The RSA encryption algorithm is an asymmetric encryption algorithm widely used in public-key cryptography and electronic commerce. RSA was proposed in 1977 at the Massachusetts Institute of Technology (MIT) by Ron Rivest, Adi Shamir, and Leonard Adleman. RSA is the combination of the first letters of their surnames.
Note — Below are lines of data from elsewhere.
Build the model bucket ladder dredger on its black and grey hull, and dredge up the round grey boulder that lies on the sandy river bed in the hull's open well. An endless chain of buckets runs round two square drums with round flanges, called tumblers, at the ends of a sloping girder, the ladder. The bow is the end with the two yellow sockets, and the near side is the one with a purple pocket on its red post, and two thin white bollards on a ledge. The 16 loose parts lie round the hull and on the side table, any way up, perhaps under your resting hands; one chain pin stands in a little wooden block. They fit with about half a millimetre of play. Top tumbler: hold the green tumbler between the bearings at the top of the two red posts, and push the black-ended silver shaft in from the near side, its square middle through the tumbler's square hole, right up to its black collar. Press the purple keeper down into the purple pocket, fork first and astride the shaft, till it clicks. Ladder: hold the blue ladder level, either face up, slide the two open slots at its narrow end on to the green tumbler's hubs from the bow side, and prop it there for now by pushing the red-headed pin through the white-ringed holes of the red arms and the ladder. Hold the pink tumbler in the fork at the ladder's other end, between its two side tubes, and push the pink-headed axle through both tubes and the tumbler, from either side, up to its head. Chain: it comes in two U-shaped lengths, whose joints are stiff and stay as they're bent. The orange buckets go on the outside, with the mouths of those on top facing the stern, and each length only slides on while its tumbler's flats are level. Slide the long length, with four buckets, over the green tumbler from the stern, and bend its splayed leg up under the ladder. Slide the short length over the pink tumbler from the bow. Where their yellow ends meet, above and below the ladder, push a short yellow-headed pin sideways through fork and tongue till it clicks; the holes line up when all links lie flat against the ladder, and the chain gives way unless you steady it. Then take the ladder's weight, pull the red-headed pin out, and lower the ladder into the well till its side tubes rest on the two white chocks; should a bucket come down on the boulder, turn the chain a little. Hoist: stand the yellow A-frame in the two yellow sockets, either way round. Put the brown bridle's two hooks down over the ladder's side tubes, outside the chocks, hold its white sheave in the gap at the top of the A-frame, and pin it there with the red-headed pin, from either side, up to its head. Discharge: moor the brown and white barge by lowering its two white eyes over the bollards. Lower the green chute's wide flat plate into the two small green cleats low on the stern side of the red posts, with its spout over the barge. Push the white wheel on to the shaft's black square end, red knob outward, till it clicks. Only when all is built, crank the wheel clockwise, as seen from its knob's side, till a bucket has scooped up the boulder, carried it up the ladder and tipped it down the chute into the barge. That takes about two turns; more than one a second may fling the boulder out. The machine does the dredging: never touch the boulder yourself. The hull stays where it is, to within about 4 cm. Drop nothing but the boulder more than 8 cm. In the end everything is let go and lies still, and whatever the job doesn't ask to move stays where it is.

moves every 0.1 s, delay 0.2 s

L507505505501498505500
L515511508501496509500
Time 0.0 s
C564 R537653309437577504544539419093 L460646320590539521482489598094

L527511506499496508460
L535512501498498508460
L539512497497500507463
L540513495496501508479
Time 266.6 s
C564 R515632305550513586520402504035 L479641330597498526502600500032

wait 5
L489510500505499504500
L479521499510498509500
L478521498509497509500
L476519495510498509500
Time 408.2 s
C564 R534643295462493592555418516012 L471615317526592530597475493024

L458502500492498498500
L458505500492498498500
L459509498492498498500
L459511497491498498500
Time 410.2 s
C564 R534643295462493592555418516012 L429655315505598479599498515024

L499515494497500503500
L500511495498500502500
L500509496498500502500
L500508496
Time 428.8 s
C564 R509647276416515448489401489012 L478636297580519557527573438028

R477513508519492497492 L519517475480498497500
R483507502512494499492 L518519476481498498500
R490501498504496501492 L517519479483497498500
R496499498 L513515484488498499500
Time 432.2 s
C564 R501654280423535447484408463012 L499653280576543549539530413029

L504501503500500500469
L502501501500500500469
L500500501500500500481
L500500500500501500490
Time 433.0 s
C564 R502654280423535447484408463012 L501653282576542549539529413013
The security of the RSA algorithm is based on the mathematical difficulty of large integer factorization: multiplying two large prime numbers together is easy, but factoring their product back into the original primes is computationally extremely difficult. This one-way trapdoor function property makes RSA one of the earliest practical public-key encryption systems and the most widely used asymmetric encryption algorithm to date.

Core Principles

Large Integer Factorization Difficulty

The difficulty of factoring extremely large integers determines the reliability of the RSA algorithm. In other words, the harder it is to factor an extremely large integer, the more reliable RSA is. Factoring large integers is an extremely difficult task. Currently, aside from brute force, no other effective method has been discovered.

Mathematical Foundation

The RSA algorithm is based on the following mathematical facts: 1. Choosing two large prime numbers p and q is easy 2. Computing their product N = p x q is easy 3. But factoring N back into p and q is extremely difficult 4. Euler's totient function phi(N) = (p-1)(q-1) is key to key generation

Key Generation

Generation Steps:

  1. Choose primes: Prepare two coprime numbers p and q. These two numbers cannot be too small, as that would make them easy to break
  2. Compute modulus: Multiply p by q to get N. If the coprimes p and q are sufficiently large, then given current computing technology and other tools, it remains infeasible to factor N back into p and q
  3. Compute Euler's totient function: phi(N) = (p-1)(q-1)
  4. Choose public key exponent: Select an integer e that is less than phi(N) and coprime to phi(N); 65537 (0x10001) is commonly chosen
  5. Compute private key exponent: Compute d, the modular multiplicative inverse of e, such that (e x d) mod phi(N) = 1
  6. Key pair:
  7. Public key: (N, e)
  8. Private key: (N, d)

Security Consideration: The primes p and q must be destroyed after key generation; their exposure would allow the private key to be computed.

Encryption and Decryption

Encryption Process

RSA encryption raises the plaintext to the power e and takes the remainder modulo N: 

Ciphertext C = M^e mod N
where M is the plaintext, and e and N are the public key

Decryption Process

Raising the ciphertext to the power d and taking the remainder modulo N yields the plaintext: 

Plaintext M = C^d mod N
where C is the ciphertext, and d and N are the private key

Mathematical Correctness

According to Euler's theorem and Fermat's little theorem, it can be proven that: 

(M^e)^d mod N = M^(ed) mod N = M

Ciphertext Length: The length of the generated ciphertext equals the key length. The larger the key, the longer the ciphertext, the slower the encryption, and the harder it is to break.

Digital Signatures

RSA can be used not only for encryption but also for digital signatures.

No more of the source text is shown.